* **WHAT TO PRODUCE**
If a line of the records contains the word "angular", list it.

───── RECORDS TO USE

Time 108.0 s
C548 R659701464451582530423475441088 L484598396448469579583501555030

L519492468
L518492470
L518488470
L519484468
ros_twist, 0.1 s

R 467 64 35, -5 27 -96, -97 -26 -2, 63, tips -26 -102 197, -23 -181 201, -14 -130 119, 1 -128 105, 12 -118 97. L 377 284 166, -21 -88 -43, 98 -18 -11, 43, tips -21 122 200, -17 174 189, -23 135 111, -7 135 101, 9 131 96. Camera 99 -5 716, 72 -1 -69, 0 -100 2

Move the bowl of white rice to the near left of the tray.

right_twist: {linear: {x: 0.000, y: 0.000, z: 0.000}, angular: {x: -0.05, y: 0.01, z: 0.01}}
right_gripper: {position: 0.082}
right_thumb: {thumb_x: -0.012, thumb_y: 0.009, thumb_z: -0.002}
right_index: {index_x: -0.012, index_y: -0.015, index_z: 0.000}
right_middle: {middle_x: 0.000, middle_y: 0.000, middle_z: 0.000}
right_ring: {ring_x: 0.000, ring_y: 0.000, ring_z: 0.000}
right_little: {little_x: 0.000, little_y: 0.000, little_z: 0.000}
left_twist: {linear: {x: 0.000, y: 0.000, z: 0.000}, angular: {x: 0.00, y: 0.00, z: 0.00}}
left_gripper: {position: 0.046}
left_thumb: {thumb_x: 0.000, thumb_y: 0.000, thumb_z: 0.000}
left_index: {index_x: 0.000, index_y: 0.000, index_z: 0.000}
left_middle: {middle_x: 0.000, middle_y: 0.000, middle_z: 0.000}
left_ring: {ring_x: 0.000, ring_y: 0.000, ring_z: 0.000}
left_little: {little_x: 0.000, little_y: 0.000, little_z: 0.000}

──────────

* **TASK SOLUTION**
right_twist: {linear: {x: 0.000, y: 0.000, z: 0.000}, angular: {x: -0.05, y: 0.01, z: 0.01}}
left_twist: {linear: {x: 0.000, y: 0.000, z: 0.000}, angular: {x: 0.00, y: 0.00, z: 0.00}}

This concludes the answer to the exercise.